M&A Deals Are Heating Up, But It’s Not the Energy Investment Hotspot this Summer

Energy Investment Hotspot this Summer
Published on: May 30, 2024

In recent times, the energy sector has seen a flurry of merger and acquisition activities, with major US oil and gas industry giants engaging in large-scale ‘shopping sprees.’ In 2023, the total value of mergers and acquisitions in the US oil and gas industry reached an impressive $250 billion. This trend has continued into this year, driven by producers’ optimistic outlook on future oil and gas demand, leading to a need for consolidation and increased production.

Just yesterday, ConocoPhillips (NYSE:COP) announced an all-stock acquisition of Marathon Oil Corp (NYSE:MRO) totaling $22.5 billion. It is worth noting that Marathon holds significant assets within the United States, suggesting ConocoPhillips may be betting on a Trump victory in the upcoming presidential election and subsequent support for domestic energy expansion.
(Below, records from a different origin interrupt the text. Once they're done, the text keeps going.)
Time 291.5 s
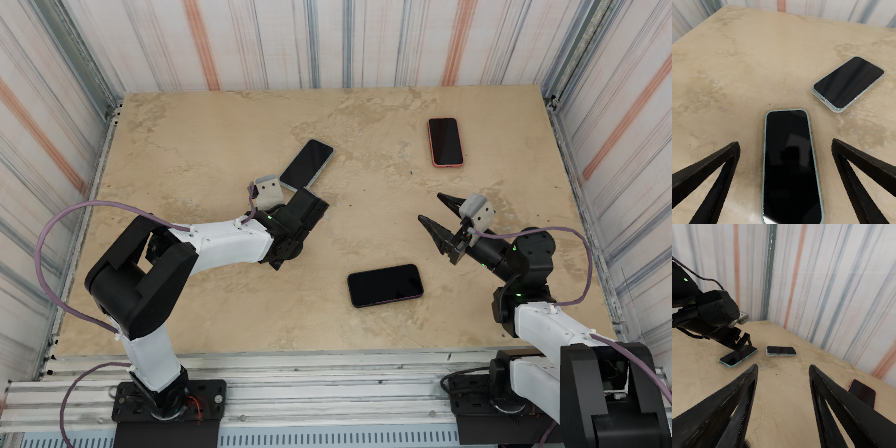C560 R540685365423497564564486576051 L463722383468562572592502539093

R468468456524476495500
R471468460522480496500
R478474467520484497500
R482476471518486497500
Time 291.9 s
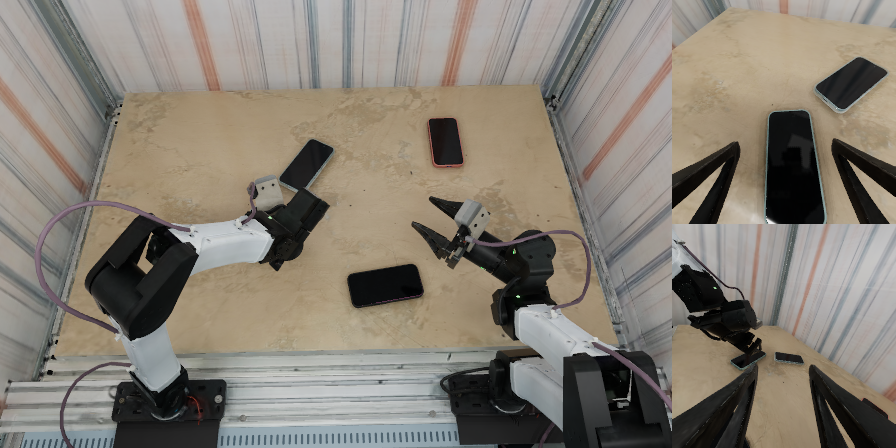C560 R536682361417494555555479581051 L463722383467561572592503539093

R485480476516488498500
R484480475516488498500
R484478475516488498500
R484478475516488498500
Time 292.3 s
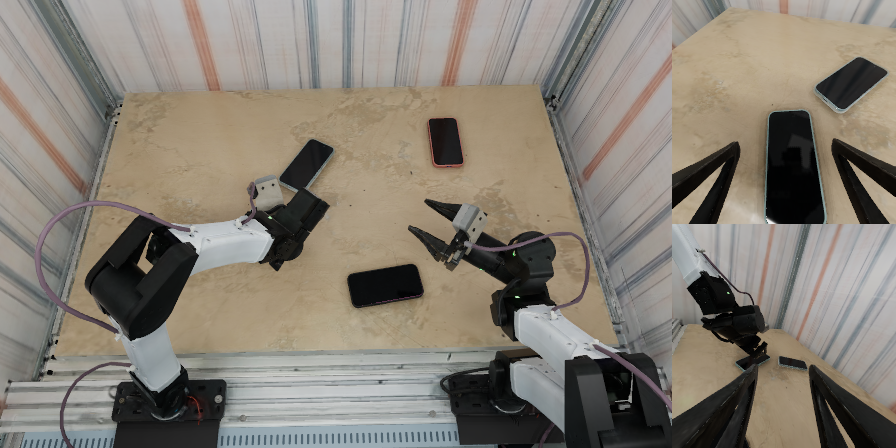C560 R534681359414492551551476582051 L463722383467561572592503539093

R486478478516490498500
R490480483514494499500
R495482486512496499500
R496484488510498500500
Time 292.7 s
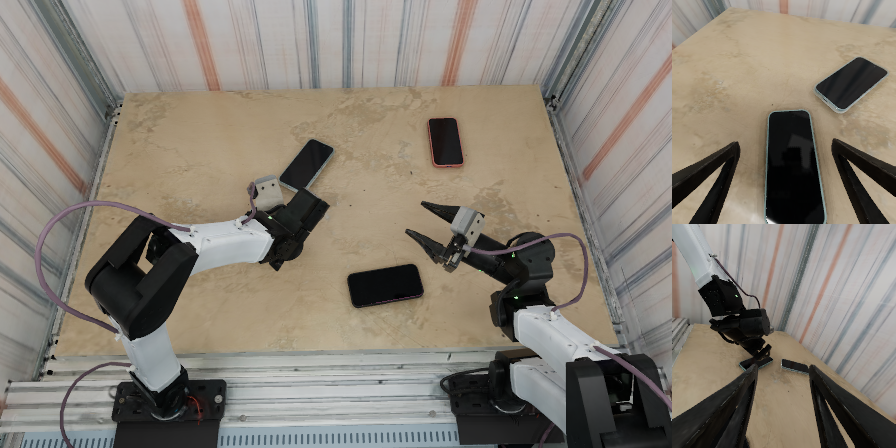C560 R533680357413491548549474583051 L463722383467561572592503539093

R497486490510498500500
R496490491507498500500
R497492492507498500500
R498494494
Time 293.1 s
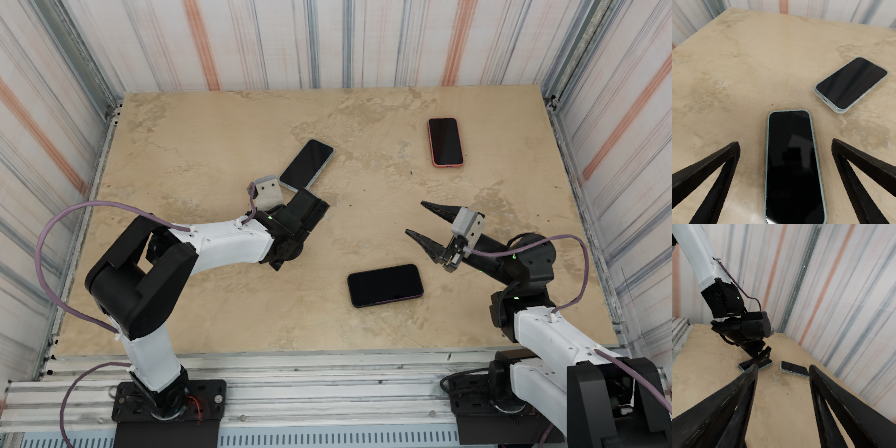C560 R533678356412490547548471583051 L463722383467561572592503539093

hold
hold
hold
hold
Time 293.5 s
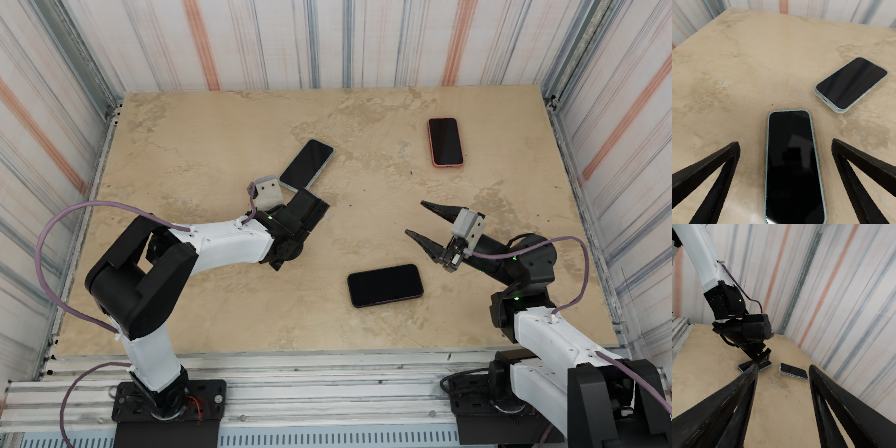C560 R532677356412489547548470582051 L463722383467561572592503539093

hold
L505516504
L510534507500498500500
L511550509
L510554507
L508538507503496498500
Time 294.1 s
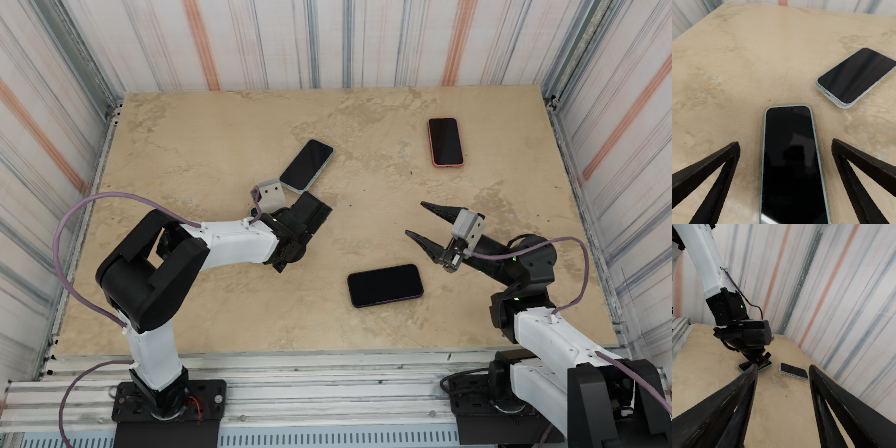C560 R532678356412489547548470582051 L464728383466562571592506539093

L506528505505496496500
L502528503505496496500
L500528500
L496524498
Recent years have seen oil giants flush with cash, eager to invest in high-quality assets. On May 3, Exxon Mobil (NYSE:XOM) completed its $59.5 billion acquisition of Pioneer Natural Resources, making Exxon the largest oil and gas company in Texas’s Permian Basin. On Tuesday, shareholders of Hess Corp (NYSE:HES) voted in favor of Chevron’s (NYSE:CVX) $53 billion acquisition offer. If the acquisition goes through, Chevron will gain access to oil fields in Guyana.

It’s clear that the appetite for asset acquisitions among energy companies is strong. However, amidst the buzz of M&A news, investors should not overlook another important investment opportunity this summer: rising oil prices.
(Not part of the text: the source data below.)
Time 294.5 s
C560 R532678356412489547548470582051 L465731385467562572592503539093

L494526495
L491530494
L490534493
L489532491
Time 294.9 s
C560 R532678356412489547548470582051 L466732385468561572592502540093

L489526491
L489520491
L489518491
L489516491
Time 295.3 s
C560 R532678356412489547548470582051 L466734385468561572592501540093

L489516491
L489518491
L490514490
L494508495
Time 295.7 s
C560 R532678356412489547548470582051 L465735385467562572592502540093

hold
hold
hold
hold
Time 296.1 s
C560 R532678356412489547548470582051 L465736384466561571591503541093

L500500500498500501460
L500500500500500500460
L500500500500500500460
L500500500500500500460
You might ask, why are oil prices on the rise?

Two major factors will drive oil prices up in the coming months:

First and foremost is the summer travel season. According to The Vacationer’s ‘2024 Summer Travel Survey,’ over 80% of Americans, or more than 212 million people, plan to travel this summer, which will undoubtedly boost oil demand.
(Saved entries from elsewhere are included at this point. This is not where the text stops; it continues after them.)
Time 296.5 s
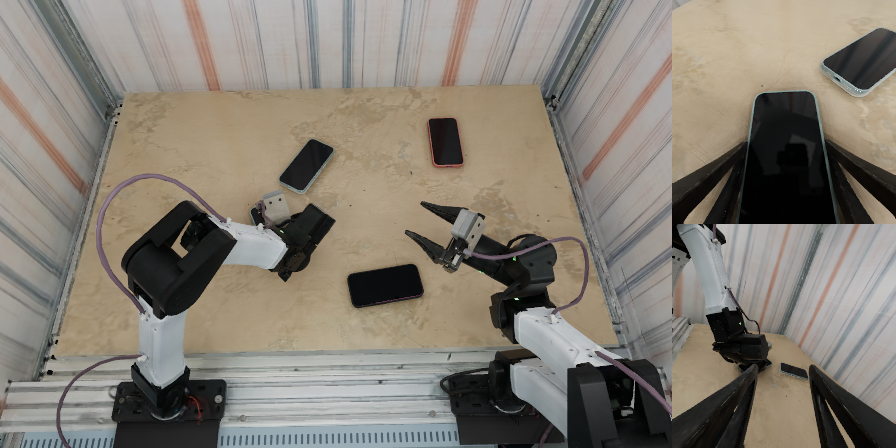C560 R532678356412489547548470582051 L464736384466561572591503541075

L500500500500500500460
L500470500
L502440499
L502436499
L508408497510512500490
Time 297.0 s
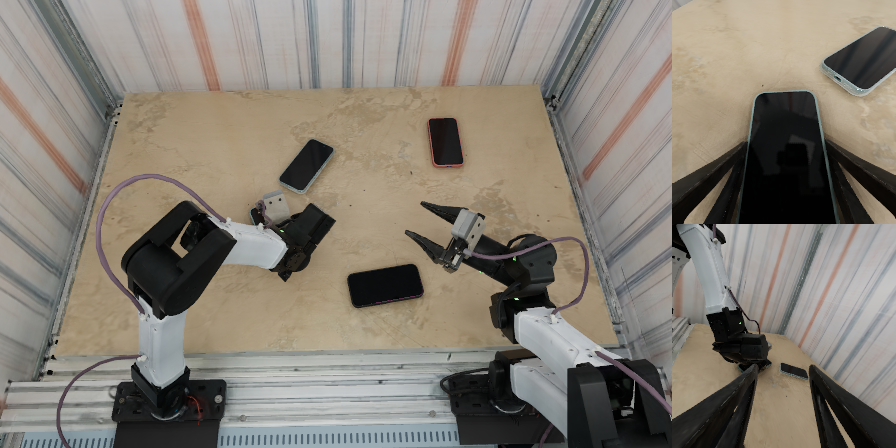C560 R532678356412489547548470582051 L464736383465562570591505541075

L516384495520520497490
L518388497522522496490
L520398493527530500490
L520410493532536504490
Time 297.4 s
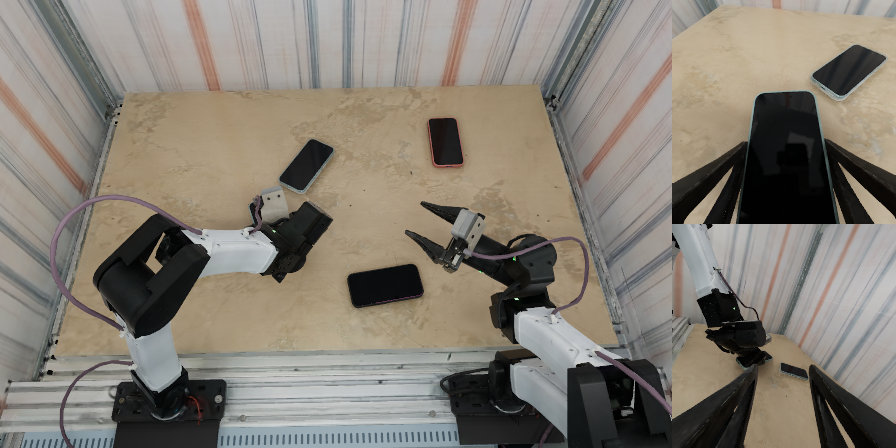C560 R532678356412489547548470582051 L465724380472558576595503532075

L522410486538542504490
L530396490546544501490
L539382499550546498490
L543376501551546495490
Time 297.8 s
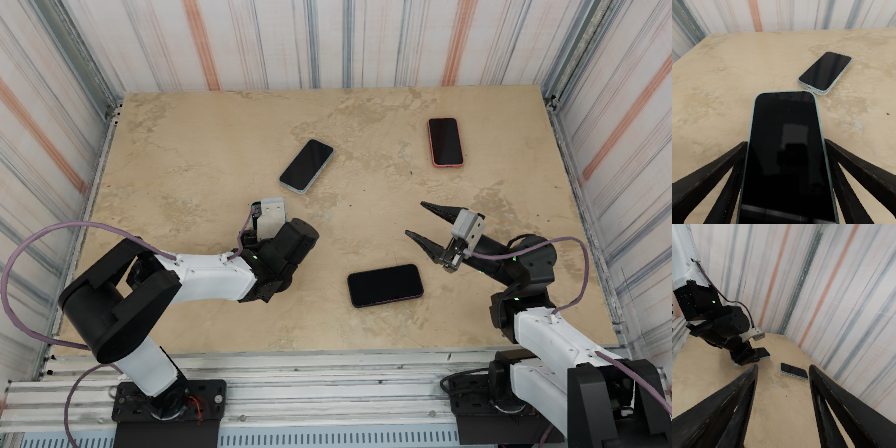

The Organization of the Petroleum Exporting Countries (OPEC) shares this view. OPEC predicts that summer travel demand will boost crude oil demand in the second and third quarters of 2024. Specifically, OPEC expects jet fuel/kerosene demand to increase by 600,000 barrels per day, and gasoline and diesel demand to increase by 400,000 barrels and 200,000 barrels per day, respectively. Overall, OPEC projects oil demand to reach 2.25 million barrels per day this year.

The second factor is the Russia-Ukraine war, which presents higher uncertainty but could become a more significant short-term driver of oil prices. The ongoing conflict has evolved into a war of attrition, with recent months seeing Ukraine repeatedly attack Russian refining facilities and railways, and there is a growing likelihood of sabotage of Russia’s Arctic oil pipelines.

On the other hand, Russia has launched a new round of attacks on Kharkiv, Ukraine’s second-largest city. If the city falls, Ukraine might retaliate by attacking the Arctic pipeline, or Western countries may impose an embargo on Russian oil. Either scenario could drive oil prices to $100.